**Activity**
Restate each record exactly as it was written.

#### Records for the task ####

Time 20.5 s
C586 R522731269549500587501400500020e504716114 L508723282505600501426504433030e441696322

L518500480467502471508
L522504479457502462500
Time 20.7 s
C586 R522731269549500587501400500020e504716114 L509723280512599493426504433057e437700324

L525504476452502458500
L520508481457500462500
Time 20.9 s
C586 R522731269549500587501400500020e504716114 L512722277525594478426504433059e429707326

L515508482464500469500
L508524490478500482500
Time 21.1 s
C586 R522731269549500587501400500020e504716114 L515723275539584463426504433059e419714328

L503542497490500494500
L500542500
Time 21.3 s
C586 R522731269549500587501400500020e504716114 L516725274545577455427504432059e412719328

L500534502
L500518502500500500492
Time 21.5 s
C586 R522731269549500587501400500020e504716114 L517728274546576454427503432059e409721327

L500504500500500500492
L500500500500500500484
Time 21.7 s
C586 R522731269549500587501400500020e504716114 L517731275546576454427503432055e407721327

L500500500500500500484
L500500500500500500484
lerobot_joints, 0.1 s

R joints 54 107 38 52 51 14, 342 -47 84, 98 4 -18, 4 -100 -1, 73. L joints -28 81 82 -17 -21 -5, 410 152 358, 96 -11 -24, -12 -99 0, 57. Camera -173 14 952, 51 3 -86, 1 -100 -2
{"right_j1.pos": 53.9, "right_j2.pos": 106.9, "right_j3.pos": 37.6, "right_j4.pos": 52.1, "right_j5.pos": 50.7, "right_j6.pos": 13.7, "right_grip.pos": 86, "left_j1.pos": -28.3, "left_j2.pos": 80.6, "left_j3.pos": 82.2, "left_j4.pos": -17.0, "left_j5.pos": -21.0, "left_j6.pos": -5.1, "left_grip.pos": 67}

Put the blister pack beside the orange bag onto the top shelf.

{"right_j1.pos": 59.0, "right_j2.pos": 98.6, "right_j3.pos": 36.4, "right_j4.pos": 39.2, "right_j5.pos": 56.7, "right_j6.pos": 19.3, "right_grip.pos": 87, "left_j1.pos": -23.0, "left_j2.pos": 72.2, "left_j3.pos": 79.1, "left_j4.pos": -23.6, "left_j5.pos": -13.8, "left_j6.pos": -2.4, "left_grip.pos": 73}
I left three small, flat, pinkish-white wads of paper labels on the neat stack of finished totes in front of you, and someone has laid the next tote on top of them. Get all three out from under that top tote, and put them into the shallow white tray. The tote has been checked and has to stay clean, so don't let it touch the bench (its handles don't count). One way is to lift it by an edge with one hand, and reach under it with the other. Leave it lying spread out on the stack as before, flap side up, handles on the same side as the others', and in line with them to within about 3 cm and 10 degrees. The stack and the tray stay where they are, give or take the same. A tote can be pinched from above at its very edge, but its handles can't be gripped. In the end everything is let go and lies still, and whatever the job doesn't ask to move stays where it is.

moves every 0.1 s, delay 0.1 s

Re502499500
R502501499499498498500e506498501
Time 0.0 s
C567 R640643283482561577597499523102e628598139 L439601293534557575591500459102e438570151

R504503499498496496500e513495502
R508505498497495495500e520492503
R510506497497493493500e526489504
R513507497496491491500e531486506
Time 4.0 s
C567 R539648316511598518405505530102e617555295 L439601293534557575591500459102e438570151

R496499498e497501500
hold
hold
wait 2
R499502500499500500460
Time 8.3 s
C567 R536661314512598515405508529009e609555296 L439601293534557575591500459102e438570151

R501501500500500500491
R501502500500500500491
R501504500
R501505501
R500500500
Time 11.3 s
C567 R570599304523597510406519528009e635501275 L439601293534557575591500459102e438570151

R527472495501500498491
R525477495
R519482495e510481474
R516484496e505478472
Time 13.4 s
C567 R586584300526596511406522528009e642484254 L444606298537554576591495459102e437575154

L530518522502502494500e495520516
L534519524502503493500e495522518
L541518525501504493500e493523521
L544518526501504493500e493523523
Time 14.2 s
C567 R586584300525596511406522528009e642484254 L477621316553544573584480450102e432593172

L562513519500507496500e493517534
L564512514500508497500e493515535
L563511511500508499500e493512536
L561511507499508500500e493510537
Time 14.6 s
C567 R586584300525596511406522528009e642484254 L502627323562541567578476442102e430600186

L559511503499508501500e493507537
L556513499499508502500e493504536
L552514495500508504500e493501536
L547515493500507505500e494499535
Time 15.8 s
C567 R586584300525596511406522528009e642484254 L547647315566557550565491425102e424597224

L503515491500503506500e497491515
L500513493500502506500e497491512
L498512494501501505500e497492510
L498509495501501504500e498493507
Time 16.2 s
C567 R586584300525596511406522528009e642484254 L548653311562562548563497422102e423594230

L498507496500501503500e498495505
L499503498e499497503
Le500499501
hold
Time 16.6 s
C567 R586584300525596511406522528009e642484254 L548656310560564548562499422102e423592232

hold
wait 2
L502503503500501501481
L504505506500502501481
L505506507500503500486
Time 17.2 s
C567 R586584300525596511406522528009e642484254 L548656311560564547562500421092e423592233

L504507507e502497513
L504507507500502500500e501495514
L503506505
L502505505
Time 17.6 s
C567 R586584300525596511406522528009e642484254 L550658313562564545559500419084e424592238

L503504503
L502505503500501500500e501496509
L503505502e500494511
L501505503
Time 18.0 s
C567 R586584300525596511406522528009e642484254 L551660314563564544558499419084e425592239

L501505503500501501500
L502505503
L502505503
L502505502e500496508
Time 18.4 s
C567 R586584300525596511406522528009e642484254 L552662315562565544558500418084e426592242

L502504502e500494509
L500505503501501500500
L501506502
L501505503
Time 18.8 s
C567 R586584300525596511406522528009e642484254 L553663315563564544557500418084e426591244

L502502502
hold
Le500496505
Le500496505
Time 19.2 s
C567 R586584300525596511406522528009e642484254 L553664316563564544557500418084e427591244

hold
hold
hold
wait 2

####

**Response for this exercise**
Time 20.5 s
C586 R522731269549500587501400500020e504716114 L508723282505600501426504433030e441696322

L518500480467502471508
L522504479457502462500
Time 20.7 s
C586 R522731269549500587501400500020e504716114 L509723280512599493426504433057e437700324

L525504476452502458500
L520508481457500462500
Time 20.9 s
C586 R522731269549500587501400500020e504716114 L512722277525594478426504433059e429707326

L515508482464500469500
L508524490478500482500
Time 21.1 s
C586 R522731269549500587501400500020e504716114 L515723275539584463426504433059e419714328

L503542497490500494500
L500542500
Time 21.3 s
C586 R522731269549500587501400500020e504716114 L516725274545577455427504432059e412719328

L500534502
L500518502500500500492
Time 21.5 s
C586 R522731269549500587501400500020e504716114 L517728274546576454427503432059e409721327

L500504500500500500492
L500500500500500500484
Time 21.7 s
C586 R522731269549500587501400500020e504716114 L517731275546576454427503432055e407721327

L500500500500500500484
L500500500500500500484
lerobot_joints, 0.1 s

R joints 54 107 38 52 51 14, 342 -47 84, 98 4 -18, 4 -100 -1, 73. L joints -28 81 82 -17 -21 -5, 410 152 358, 96 -11 -24, -12 -99 0, 57. Camera -173 14 952, 51 3 -86, 1 -100 -2
{"right_j1.pos": 53.9, "right_j2.pos": 106.9, "right_j3.pos": 37.6, "right_j4.pos": 52.1, "right_j5.pos": 50.7, "right_j6.pos": 13.7, "right_grip.pos": 86, "left_j1.pos": -28.3, "left_j2.pos": 80.6, "left_j3.pos": 82.2, "left_j4.pos": -17.0, "left_j5.pos": -21.0, "left_j6.pos": -5.1, "left_grip.pos": 67}

Put the blister pack beside the orange bag onto the top shelf.

{"right_j1.pos": 59.0, "right_j2.pos": 98.6, "right_j3.pos": 36.4, "right_j4.pos": 39.2, "right_j5.pos": 56.7, "right_j6.pos": 19.3, "right_grip.pos": 87, "left_j1.pos": -23.0, "left_j2.pos": 72.2, "left_j3.pos": 79.1, "left_j4.pos": -23.6, "left_j5.pos": -13.8, "left_j6.pos": -2.4, "left_grip.pos": 73}
I left three small, flat, pinkish-white wads of paper labels on the neat stack of finished totes in front of you, and someone has laid the next tote on top of them. Get all three out from under that top tote, and put them into the shallow white tray. The tote has been checked and has to stay clean, so don't let it touch the bench (its handles don't count). One way is to lift it by an edge with one hand, and reach under it with the other. Leave it lying spread out on the stack as before, flap side up, handles on the same side as the others', and in line with them to within about 3 cm and 10 degrees. The stack and the tray stay where they are, give or take the same. A tote can be pinched from above at its very edge, but its handles can't be gripped. In the end everything is let go and lies still, and whatever the job doesn't ask to move stays where it is.

moves every 0.1 s, delay 0.1 s

Re502499500
R502501499499498498500e506498501
Time 0.0 s
C567 R640643283482561577597499523102e628598139 L439601293534557575591500459102e438570151

R504503499498496496500e513495502
R508505498497495495500e520492503
R510506497497493493500e526489504
R513507497496491491500e531486506
Time 4.0 s
C567 R539648316511598518405505530102e617555295 L439601293534557575591500459102e438570151

R496499498e497501500
hold
hold
wait 2
R499502500499500500460
Time 8.3 s
C567 R536661314512598515405508529009e609555296 L439601293534557575591500459102e438570151

R501501500500500500491
R501502500500500500491
R501504500
R501505501
R500500500
Time 11.3 s
C567 R570599304523597510406519528009e635501275 L439601293534557575591500459102e438570151

R527472495501500498491
R525477495
R519482495e510481474
R516484496e505478472
Time 13.4 s
C567 R586584300526596511406522528009e642484254 L444606298537554576591495459102e437575154

L530518522502502494500e495520516
L534519524502503493500e495522518
L541518525501504493500e493523521
L544518526501504493500e493523523
Time 14.2 s
C567 R586584300525596511406522528009e642484254 L477621316553544573584480450102e432593172

L562513519500507496500e493517534
L564512514500508497500e493515535
L563511511500508499500e493512536
L561511507499508500500e493510537
Time 14.6 s
C567 R586584300525596511406522528009e642484254 L502627323562541567578476442102e430600186

L559511503499508501500e493507537
L556513499499508502500e493504536
L552514495500508504500e493501536
L547515493500507505500e494499535
Time 15.8 s
C567 R586584300525596511406522528009e642484254 L547647315566557550565491425102e424597224

L503515491500503506500e497491515
L500513493500502506500e497491512
L498512494501501505500e497492510
L498509495501501504500e498493507
Time 16.2 s
C567 R586584300525596511406522528009e642484254 L548653311562562548563497422102e423594230

L498507496500501503500e498495505
L499503498e499497503
Le500499501
hold
Time 16.6 s
C567 R586584300525596511406522528009e642484254 L548656310560564548562499422102e423592232

hold
wait 2
L502503503500501501481
L504505506500502501481
L505506507500503500486
Time 17.2 s
C567 R586584300525596511406522528009e642484254 L548656311560564547562500421092e423592233

L504507507e502497513
L504507507500502500500e501495514
L503506505
L502505505
Time 17.6 s
C567 R586584300525596511406522528009e642484254 L550658313562564545559500419084e424592238

L503504503
L502505503500501500500e501496509
L503505502e500494511
L501505503
Time 18.0 s
C567 R586584300525596511406522528009e642484254 L551660314563564544558499419084e425592239

L501505503500501501500
L502505503
L502505503
L502505502e500496508
Time 18.4 s
C567 R586584300525596511406522528009e642484254 L552662315562565544558500418084e426592242

L502504502e500494509
L500505503501501500500
L501506502
L501505503
Time 18.8 s
C567 R586584300525596511406522528009e642484254 L553663315563564544557500418084e426591244

L502502502
hold
Le500496505
Le500496505
Time 19.2 s
C567 R586584300525596511406522528009e642484254 L553664316563564544557500418084e427591244

hold
hold
hold
wait 2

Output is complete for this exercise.